Creating WebDAV Server With Search Support (DASL), Java

IT Hit WebDAV Server Engine supports WebDAV DASL compliant search.

Search Interface

To enable search support, you must implement Search interface on folder items that must support search. This interface provides a single method Search.search() that is called when the Engine receives search request passing search phrase and search options:

public interface Search extends Folder {

     PageResults search(String searchString, SearchOptions options, List<Property> propNames, Long offset, Long nResults);
}

In this method implementation, you will query your storage and return items that correspond to search request. You are free to return items found in a subtree, found in this folder only or found on the entire server, it totally depends on your implementation.

The SearchOptions parameter contains 2 boolean flags that indicate where the search should be performed: in file content, in file names or both in file name and file content.

When IT Hit Ajax File Browser is used as a search client it will request file names search only when displaying pop-up hint:

If( SearchOptions.SearchName && !SearchOptions.SearchContent)
{
// Ajax Browser pop-up hint request
}

When requesting search results both SearchOptions.isSearchName() and SearchOptions.isSearchContent() will return true.

Discovering DALS Search support

To find out if your server supports search feature, the WebDAV client will submit the OPTIONS request on a folder. If the Engine discovers Search interface on that folder it will return SEARCH token in Allow header as well as DASL: <DAV:basicsearch> header.

See how IT Hit Ajax Browser is discovering Search support.
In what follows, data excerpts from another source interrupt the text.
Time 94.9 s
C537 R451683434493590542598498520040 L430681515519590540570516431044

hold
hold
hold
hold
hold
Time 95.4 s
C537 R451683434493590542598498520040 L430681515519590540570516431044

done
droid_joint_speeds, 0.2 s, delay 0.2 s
Examples of DASL Search Request

The WebDAV Engine supports DASL basic search. It can process file content search request, file name search or both. Here is an example of search XML that searches for the word starting with “general” contained in file names or in file content:

<?xml version="1.0"?>
<searchrequest xmlns="DAV:">
  <basicsearch>
    <select>
      <prop>
        <resourcetype/>
        <displayname/>
        <creationdate/>
        <getlastmodified/>
        <getcontenttype/>
        <getcontentlength/>
        <supportedlock/>
        <lockdiscovery/>
        <quota-available-bytes/>
        <quota-used-bytes/>
        <checked-in/>
        <checked-out/>
      </prop>
    </select>
    <where>
      <or>
        <like>
          <prop>
            <displayname/>
          </prop>
          <literal>general%</literal>
        </like>
        <contains>general%</contains>
      </or>
    </where>
  </basicsearch>
</searchrequest>

Search Phrase Wildcards and Escaping

The DASL search phrase can contain wildcard characters and escape according to DASL rules:

  • ‘%’ – to indicate one or more character.
  • ‘_’ – to indicate exactly one character.
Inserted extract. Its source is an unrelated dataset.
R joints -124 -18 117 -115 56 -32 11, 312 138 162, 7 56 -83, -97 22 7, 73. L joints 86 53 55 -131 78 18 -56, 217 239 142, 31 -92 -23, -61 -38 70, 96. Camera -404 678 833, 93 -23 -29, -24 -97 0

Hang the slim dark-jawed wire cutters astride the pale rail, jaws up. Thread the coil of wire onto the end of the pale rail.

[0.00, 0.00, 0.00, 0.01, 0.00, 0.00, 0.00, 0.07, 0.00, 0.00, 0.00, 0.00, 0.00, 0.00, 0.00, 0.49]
If ‘%’, ‘_’ or ‘\’ characters are used in search phrase they are escaped as ‘\%’, ‘\_’ and ‘\\’.

Example of Full-Text Search on Files Stored in File System

In the example below we will use the Apache Lucene indexing to search file names and file content. Apache Lucene indexing can search file content, including Microsoft Office documents as well as any other documents that are supported by content analysis toolkit Apache Tika.
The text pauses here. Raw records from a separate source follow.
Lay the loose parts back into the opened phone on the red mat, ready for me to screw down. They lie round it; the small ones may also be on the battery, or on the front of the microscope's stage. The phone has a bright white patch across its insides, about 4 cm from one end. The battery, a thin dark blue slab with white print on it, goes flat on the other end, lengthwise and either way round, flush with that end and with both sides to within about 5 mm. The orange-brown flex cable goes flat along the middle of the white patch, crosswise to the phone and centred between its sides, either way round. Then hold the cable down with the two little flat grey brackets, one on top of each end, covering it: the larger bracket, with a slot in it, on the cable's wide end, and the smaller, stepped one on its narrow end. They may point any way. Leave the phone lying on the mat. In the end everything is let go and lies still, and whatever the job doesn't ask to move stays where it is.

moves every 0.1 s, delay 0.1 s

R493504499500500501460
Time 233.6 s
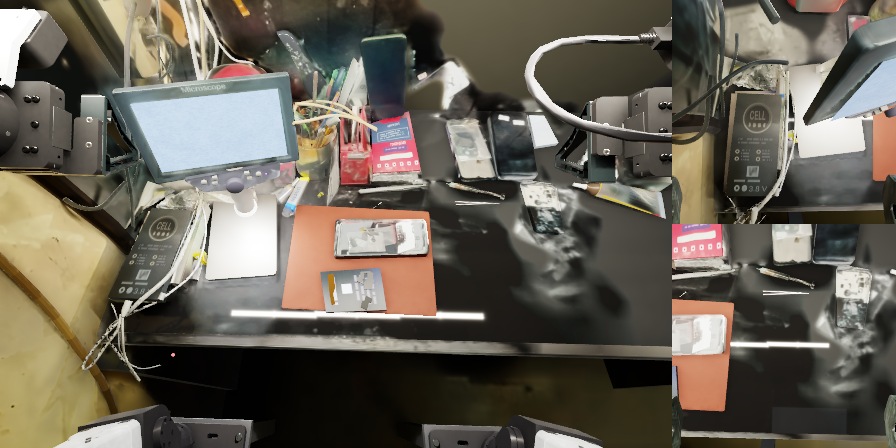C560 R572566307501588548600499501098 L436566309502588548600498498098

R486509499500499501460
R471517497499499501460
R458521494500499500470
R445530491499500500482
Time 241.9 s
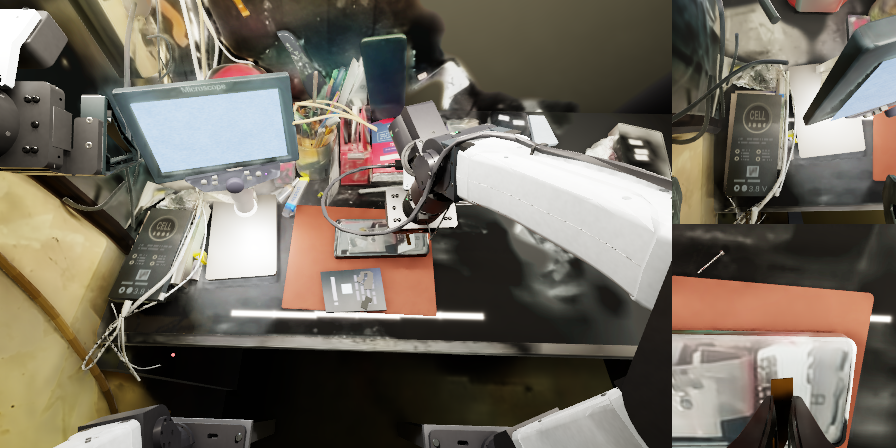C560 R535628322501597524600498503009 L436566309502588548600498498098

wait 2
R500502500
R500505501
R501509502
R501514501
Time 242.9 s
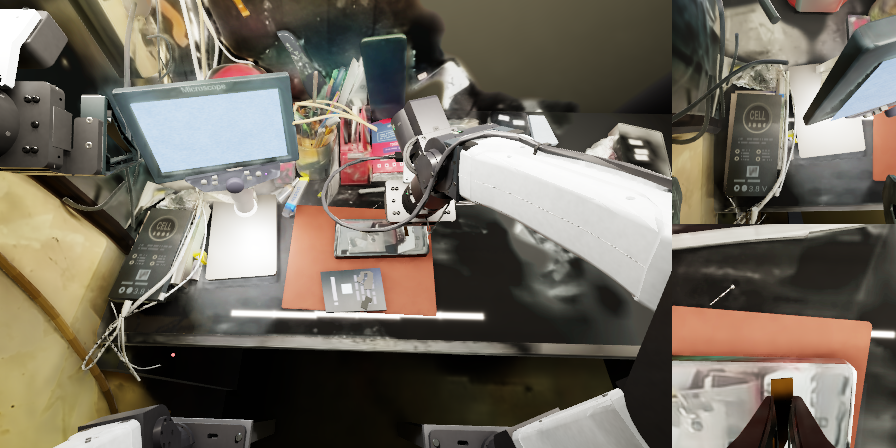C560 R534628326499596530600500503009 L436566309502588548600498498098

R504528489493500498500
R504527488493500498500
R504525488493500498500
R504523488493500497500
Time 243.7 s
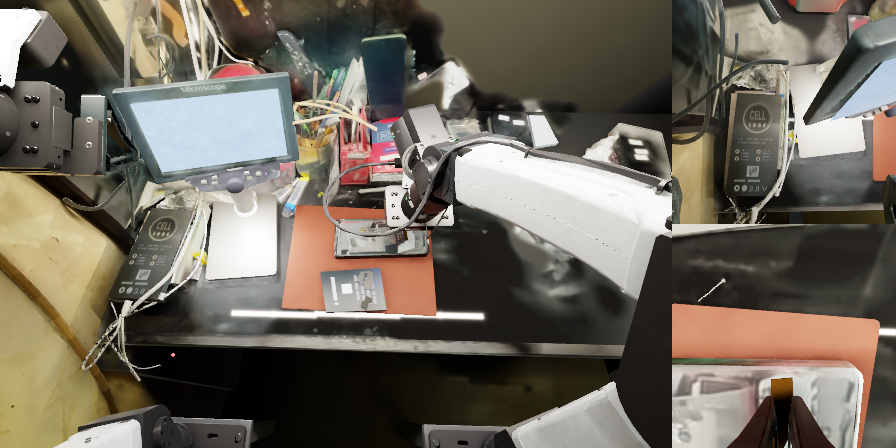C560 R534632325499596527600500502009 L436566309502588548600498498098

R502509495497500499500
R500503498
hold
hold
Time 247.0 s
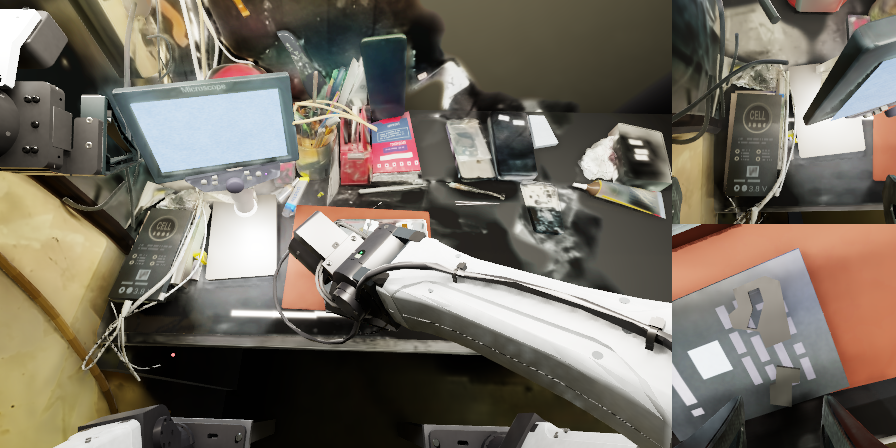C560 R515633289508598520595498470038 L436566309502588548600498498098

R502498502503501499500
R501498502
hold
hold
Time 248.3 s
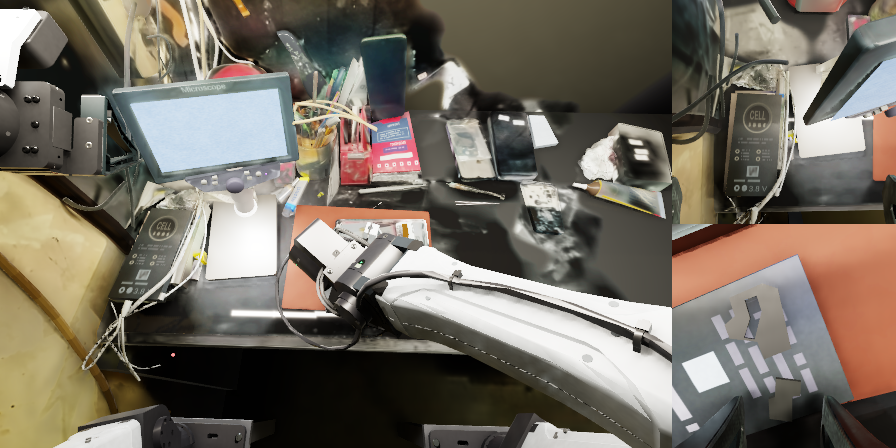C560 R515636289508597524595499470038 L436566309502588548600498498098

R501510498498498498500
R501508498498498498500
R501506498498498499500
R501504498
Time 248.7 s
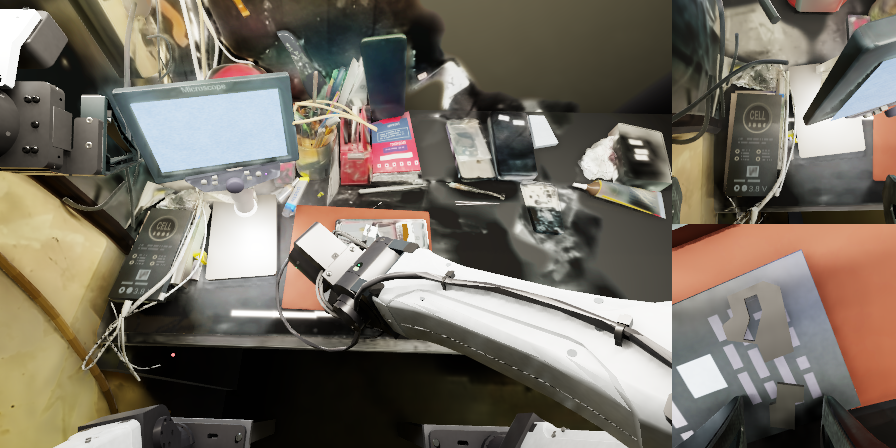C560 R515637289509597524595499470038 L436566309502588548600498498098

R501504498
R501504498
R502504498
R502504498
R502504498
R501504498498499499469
Below is the Search interface implementation that is using Searcher class that utilize Lucene index to search file names and contents:  

PageResults search(String searchString, SearchOptions options, List<Property> propNames, Long offset, Long nResults) {
        List<HierarchyItem> results = new LinkedList<>();
        Searcher searcher = getEngine().getSearcher();
        if (searcher == null) {
            return PageResults(results, (long) results.size());
        }
        Set<String> paths;
        try {
            String decodedPath = decode(getPath());
            paths = searcher.search(searchString, options, decodedPath);
            for (String path: paths) {
                try {
                    HierarchyItem item = getHierarchyItem(path, getEngine());
                    if (item != null) {
                        results.add(item);
                    }
                } catch (Exception ex) {
                    getEngine().getLogger().logError("Error during search.", ex);
                }
            }
        } catch (ServerException e) {
            getEngine().getLogger().logError("Error during search.", e);
        }
        return new PageResults((offset != null && nResults != null) ? results.stream().skip(offset).limit(nResults).collect(Collectors.toList()) : results, (long) results.size());
    }

 Searcher accepts   SearchLine, SearchOptions and  ParentPath - path to the folder where we search

Set<String> search(String searchLine, SearchOptions options, String parent) {
        searchLine = searchLine.replaceAll("%", "*");
        searchLine = searchLine.replaceAll("_", "?");
        Set<String> paths = new LinkedHashSet<>();
        try (IndexReader reader = DirectoryReader.open(FSDirectory.open(Paths.get(indexFolder)))){
            indexSearcher = new IndexSearcher(reader);
            if (options.isSearchName()) {
                paths.addAll(searchName(searchLine, parent));
            }
            if (options.isSearchContent()) {
                paths.addAll(searchContent(searchLine, parent));
            }
        } catch (Exception e) {
            logger.logError("Error while doing index search.", e);
        }
        return paths;
    }

 

To see the complete code, examine the File System Storage sample.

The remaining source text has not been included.